Friday, December 17, 2010

During the holidays, millions of children from divorced families will be spending time with their parents separately. But what happens when one parent begins a systematic campaign to discredit the other parent and make their child hate their ex?

This is one of the worst developments in American families of the past 30 years. Psychologists are calling it “Parental Alienation” and it literally rips families apart. Here’s what it looks like:

Systematic Campaign of Alienation: Parental alienation is a systematic campaign of character assassination. One parent is determined to alienate the child’s affections toward the other parent or toward a grandparent. It is most prevalent in child custody cases and it is worst at the holidays as parents tend to compete for the affection of their children.

Spans the Range: Parental Alienation spans the range from outright malicious intent, legal battles and reckless accusations to careless, self serving comments that undermine the child’s view of their parent.

Emotional Abuse of Children: Parental alienation not only hurts the ex, it’s a form of emotional abuse of the child. Beyond the confusion and pain of divorce and losing a parent, children take their parent’s qualities and characteristics as their own. As one expert says, “ Bad mouth your ex and you simultaneously bad mouth your child.”

Legitimized by Self Absorbed Culture: Most divorces involve pain and suffering and parental alienation flourishes in a family culture of conflict. However, the epidemic of narcissism that has defined our country in recent years legitimizes winning at any cost. Savage and unethical behavior is justified even if it involves waging war against an innocent person.

So if parental alienation is so damaging to so many people, why would someone do it?

Revenge: There are complex reasons to explain this behavior but all explanations boil down to one principle reason -- Revenge.

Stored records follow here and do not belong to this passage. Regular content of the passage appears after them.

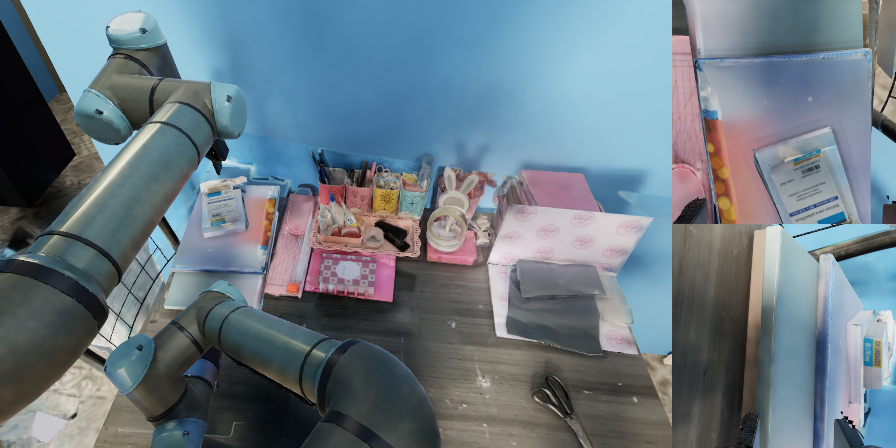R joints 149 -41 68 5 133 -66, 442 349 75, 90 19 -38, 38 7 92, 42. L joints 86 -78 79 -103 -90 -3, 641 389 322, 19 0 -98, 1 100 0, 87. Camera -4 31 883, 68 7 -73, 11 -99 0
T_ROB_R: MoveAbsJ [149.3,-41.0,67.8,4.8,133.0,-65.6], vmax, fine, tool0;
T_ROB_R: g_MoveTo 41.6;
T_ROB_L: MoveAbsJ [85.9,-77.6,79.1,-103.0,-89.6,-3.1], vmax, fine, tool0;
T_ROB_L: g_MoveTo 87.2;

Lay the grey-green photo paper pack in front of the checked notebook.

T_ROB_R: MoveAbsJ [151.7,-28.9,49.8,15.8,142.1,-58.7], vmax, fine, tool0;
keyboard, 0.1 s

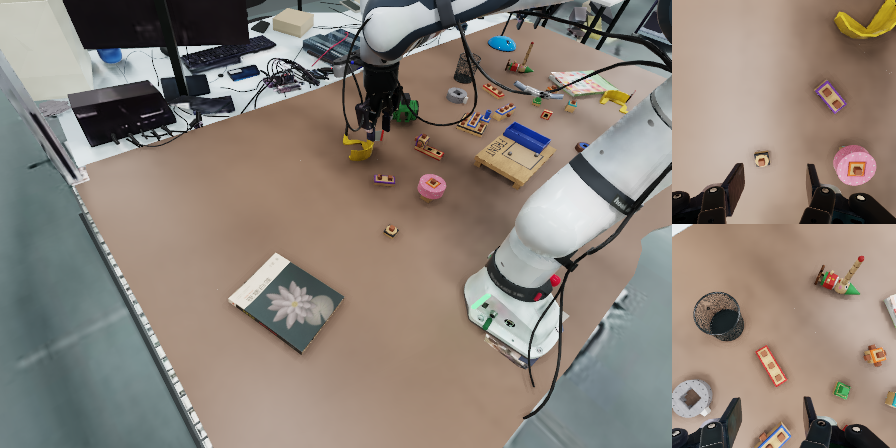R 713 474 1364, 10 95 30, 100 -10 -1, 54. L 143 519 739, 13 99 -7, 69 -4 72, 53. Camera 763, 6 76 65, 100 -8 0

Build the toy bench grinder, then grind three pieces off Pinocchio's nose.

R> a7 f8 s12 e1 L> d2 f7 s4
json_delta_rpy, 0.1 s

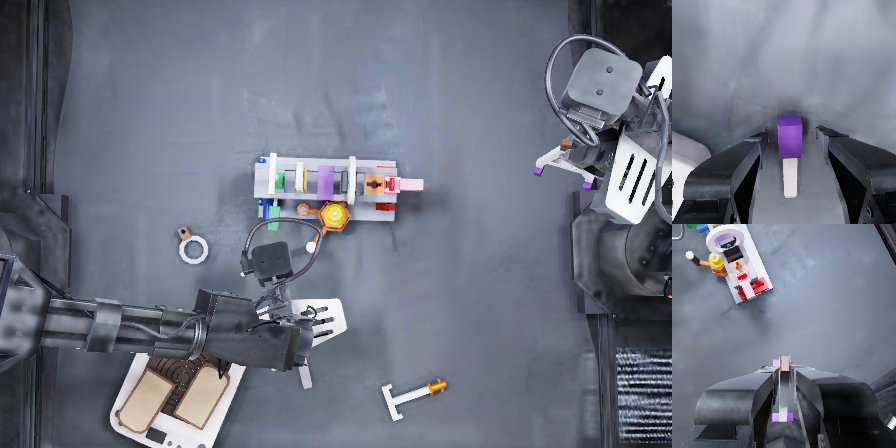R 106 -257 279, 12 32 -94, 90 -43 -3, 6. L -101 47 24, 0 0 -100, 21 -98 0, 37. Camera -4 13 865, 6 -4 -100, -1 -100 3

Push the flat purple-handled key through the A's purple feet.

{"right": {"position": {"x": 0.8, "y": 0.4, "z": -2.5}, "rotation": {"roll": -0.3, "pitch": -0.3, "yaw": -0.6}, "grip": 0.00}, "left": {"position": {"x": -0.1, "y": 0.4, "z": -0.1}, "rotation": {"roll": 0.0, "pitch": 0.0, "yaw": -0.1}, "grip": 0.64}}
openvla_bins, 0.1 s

Some people feel pleasure from inflicting pain on people they believe have wronged them. The mind of the child becomes the battlefield for hurting their ex.

Child Is Perceived As A Possession: For some parents, adequate boundaries with their children are absent. The child is perceived as an extension of themselves. They inflict parental alienation on the other parent to banish him or her so that they can have the child to themselves.

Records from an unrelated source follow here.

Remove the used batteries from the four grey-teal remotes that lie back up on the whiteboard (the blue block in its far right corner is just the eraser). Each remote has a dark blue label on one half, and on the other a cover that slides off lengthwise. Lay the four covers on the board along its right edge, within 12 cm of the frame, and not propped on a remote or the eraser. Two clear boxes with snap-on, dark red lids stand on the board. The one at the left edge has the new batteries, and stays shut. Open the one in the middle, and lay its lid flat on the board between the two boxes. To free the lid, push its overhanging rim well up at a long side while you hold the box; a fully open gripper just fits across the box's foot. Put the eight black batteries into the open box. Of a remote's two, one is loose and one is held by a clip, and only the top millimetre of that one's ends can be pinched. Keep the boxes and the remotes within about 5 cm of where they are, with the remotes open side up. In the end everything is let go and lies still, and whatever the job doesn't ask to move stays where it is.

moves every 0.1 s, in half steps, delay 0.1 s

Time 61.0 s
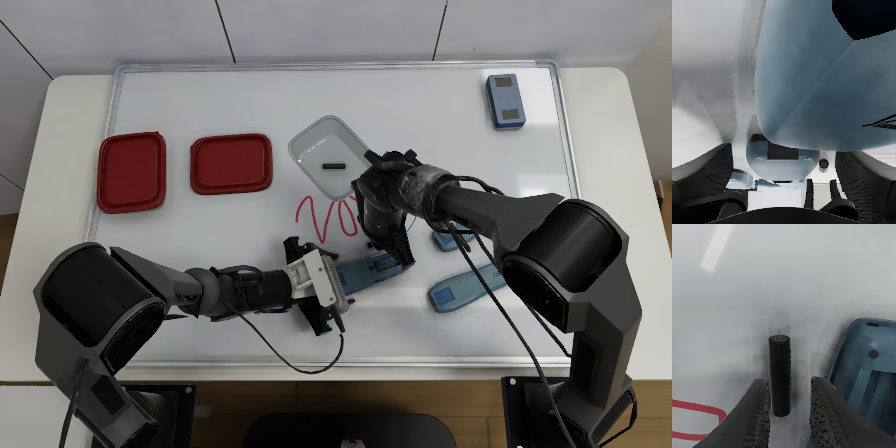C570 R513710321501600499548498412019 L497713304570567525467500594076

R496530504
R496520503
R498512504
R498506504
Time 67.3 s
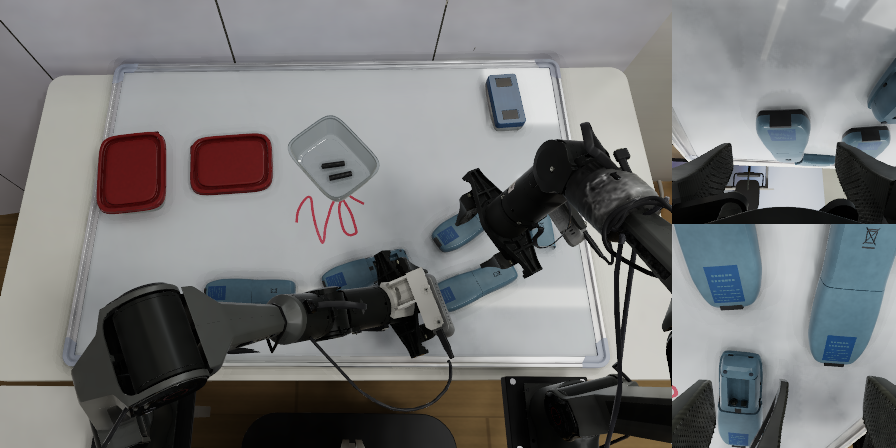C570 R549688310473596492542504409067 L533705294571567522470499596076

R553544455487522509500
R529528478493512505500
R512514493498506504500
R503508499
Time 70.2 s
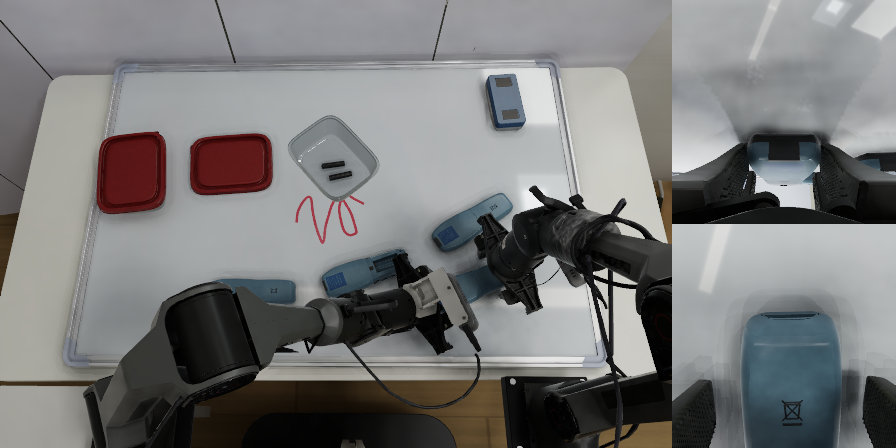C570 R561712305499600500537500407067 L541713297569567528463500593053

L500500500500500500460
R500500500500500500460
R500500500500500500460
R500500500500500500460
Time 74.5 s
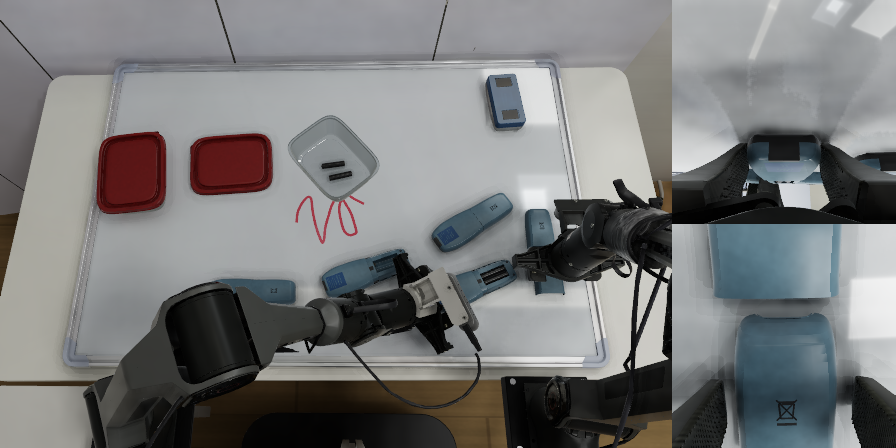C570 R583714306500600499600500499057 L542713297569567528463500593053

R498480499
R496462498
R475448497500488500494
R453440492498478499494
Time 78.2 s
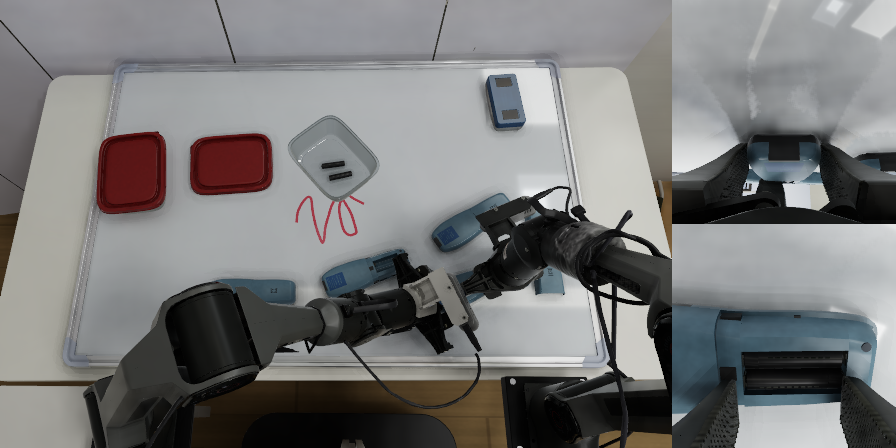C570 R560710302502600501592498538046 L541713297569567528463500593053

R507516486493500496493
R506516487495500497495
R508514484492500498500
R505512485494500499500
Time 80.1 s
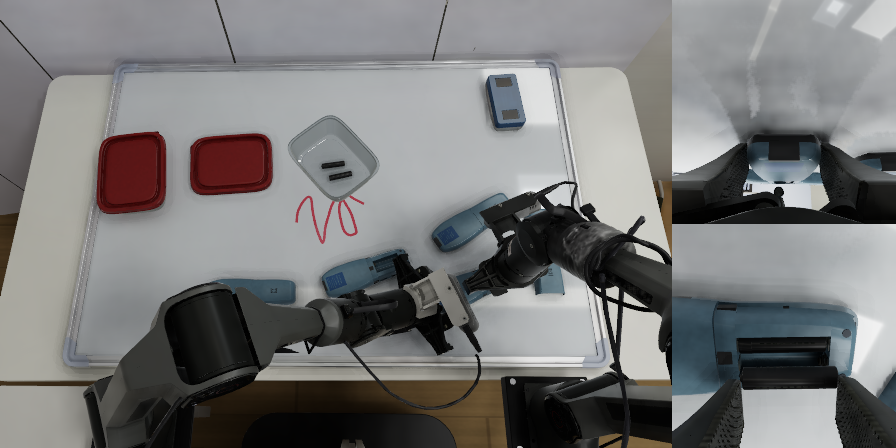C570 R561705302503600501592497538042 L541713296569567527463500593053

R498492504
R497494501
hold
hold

Compensating for Inadequacy and Guilt: Parents may try to resolve their low self-esteem and sense of failure by reinforcing their belief that they are the better parent. Posturing as the superior parent makes them feel better even if it is at the expense of their child. They have no conscience about the suffering of the child or the other parent – it’s really all about themselves.

Parental alienation runs rampant at the holidays with children traveling between the homes of divorced parents. But how are children affected by parental alienation?

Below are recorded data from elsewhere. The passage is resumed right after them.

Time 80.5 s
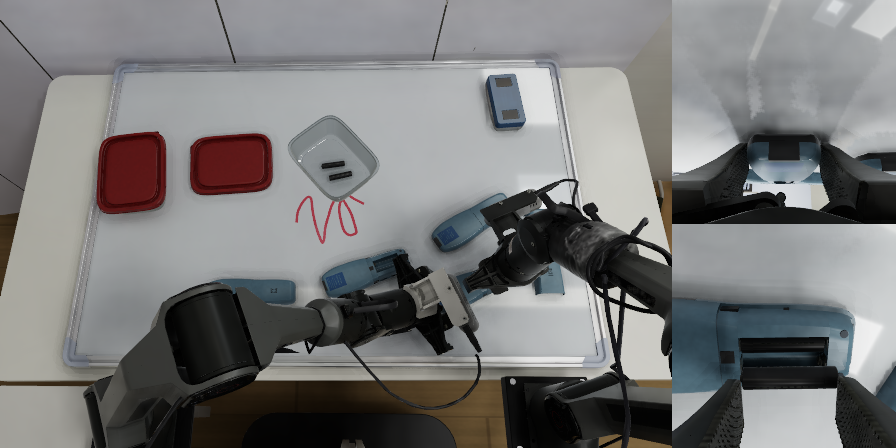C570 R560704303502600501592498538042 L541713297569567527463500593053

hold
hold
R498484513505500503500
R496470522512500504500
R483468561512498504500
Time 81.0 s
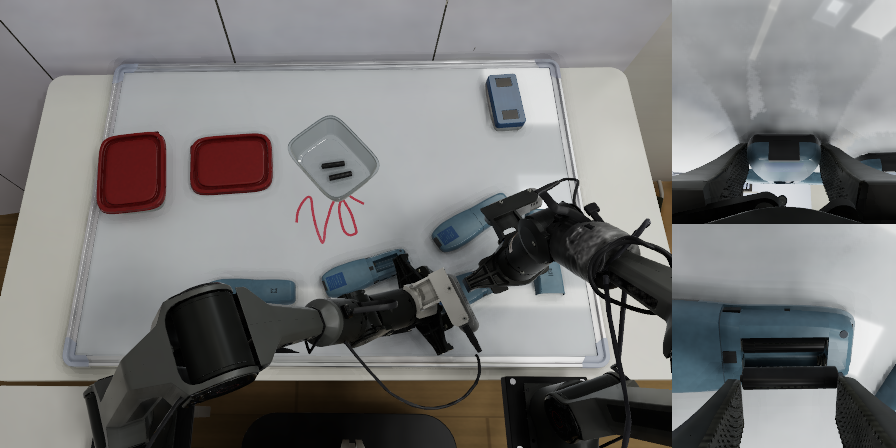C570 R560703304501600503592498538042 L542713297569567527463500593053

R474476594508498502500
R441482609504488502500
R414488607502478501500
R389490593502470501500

Brainwashed by Lies: These kids are basically brainwashed and now regard their targeted parent as the enemy or as a worthless afterthought. This kind of betrayal can poison even in the most tender and loving relationships.

Rehearsed Answers: Divorce is very scary for children. Often they feel unstable and they may be worried about the approval of the parent that they are living with. In an effort to feel safe, they orient to the controlling needs of the alienating parent at all costs. They are often unable to specify why they dislike the targeted parent or they exaggerate faults of the parent to justify their rejection. Their comments parrot the alienator’s words and feelings.

Long Term Damage: There is minimal data on the long-term effects of such alienation on kids. However, we do know that the earlier the separation from a parent, the more traumatic it is for the child. The basic tenants of loving relationships—trust, loyalty, and forgiveness--are never learned and the child may struggle for a lifetime because of these experiences.

Now, if you or someone you know is the victim of parental alienation – here’s what you can do to protect yourself and reclaim the love of your child:

Remain Calm: Understand that you have been systematically undermined and that you are taking every step to remediate the situation. Focus on what you can control and don’t stress about other factors. Do not lose your temper, reject your child or insult your ex in front of your child.

Educate Yourself: Parental alienation can be an elusive phenomenon to prove especially in a highly intense forum such as child custody. There are several books with great resources that are “must reads” for parents. Please see the sources for this story for some suggestions.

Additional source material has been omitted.